Suriye'de büyürken Türk müziğine duyduğu ilgiyi anlatan Lena Chamamyan, 2013 yılında Türkiye'ye ilk geldiğinde biletlerin tükenmiş olmasının kendisini şaşırttığını ve Türk halkının iyi bir dinleyici olduğunu düşündürdüğünü belirtti. Türklerin sanatla, özellikle müzik, edebiyat ve hikaye anlatımıyla güçlü bir bağının olduğuna dikkat çekti.

"Savaşların sonsuza dek süreceği duygusu hakim oluyor."

Aynı anda iki albüm üzerinde çalıştığını belirten Chamamyan, birinin Arapça olacağını ve özlemlere, kayıplara ve seyahatin getirdiği uzaklığa odaklanacağını söyledi. İkinci albümünün ise "Nil" adını taşıyacağını ve ikinci şanslar, hayatın neşesi ve kişisel hikayelere yer vereceğini açıkladı.

Filistin'deki çatışmalardan duyduğu derin üzüntüyü dile getiren sanatçı, Suriye, Lübnan, Filistin ve Irak'taki savaşların yarattığı acıyı ve umutsuzluğu vurguladı. Bu savaşların sonsuza dek süreceği hissini taşıdığını, ancak birbirimizi sevmenin, desteklemenin ve merhamet etmenin önemini hatırlattı. Sanatçının görevinin savaşı durdurmak değil, insanları birbirine bağlamak, hikayelerini dinlemek ve kendi hikayesini paylaşmak olduğunu ifade etti.

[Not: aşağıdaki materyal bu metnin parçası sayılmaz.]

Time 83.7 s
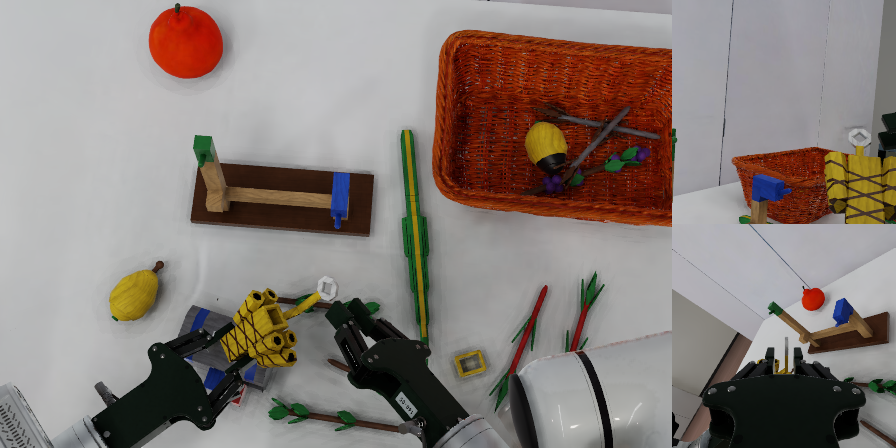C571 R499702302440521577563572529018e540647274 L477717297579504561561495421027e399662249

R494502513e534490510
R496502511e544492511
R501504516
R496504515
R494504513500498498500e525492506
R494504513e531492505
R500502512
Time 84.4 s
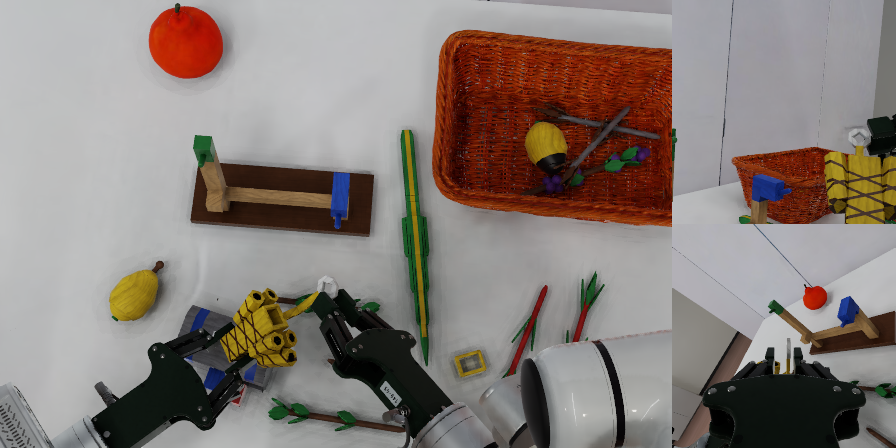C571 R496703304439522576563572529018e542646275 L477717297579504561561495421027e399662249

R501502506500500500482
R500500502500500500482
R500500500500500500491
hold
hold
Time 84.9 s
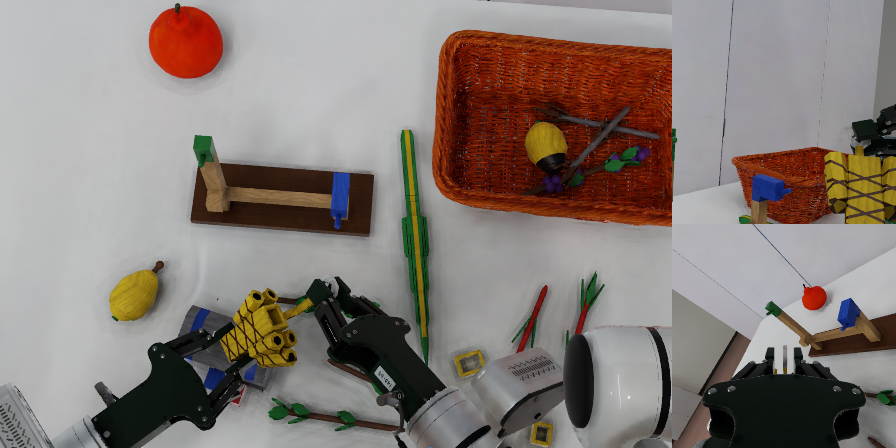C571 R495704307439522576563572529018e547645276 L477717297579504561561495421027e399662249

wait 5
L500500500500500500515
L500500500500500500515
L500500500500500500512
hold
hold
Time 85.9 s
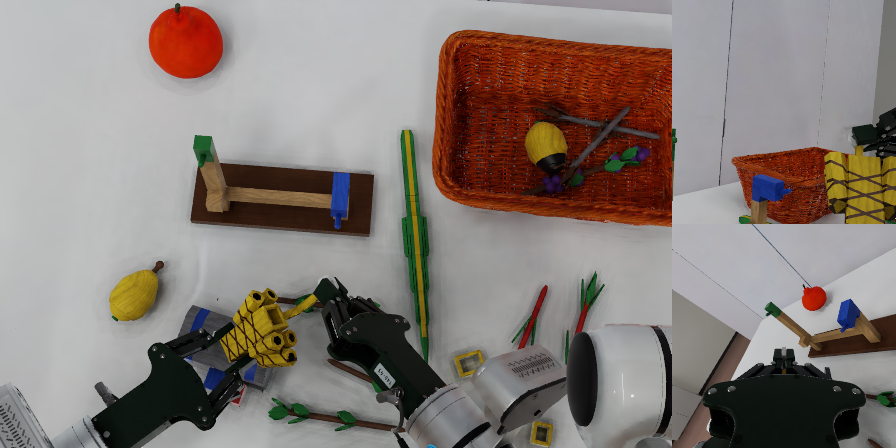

Savaş kararlarının alındığı yerlerde müzik dinlenmesini ve belki de bunun savaşları durdurabileceğini dile getirdi.

Chamamyan, her şey kaybedildiğinde tarihe dönülmesi, kim olunduğunu hatırlamanın ve ancak bu şekilde geleceğin görülebileceğini savundu.

Tüm savaş ve nefrete karşı olduğunu vurgulayan sanatçı, konserlerinde sadece kendi hikayesini değil, Lübnan, Suriye, Filistin ve Türkiye'nin ortak noktalarından bahsettiğini, Türkçe şarkılar söylediğini ve deprem felaketi gibi ortak acıları paylaşmanın insanları bir araya getirdiğini belirtti. Dinleyicilerden aldığı olumlu geri bildirimlerden mutluluk duyduğunu sözlerine ekledi.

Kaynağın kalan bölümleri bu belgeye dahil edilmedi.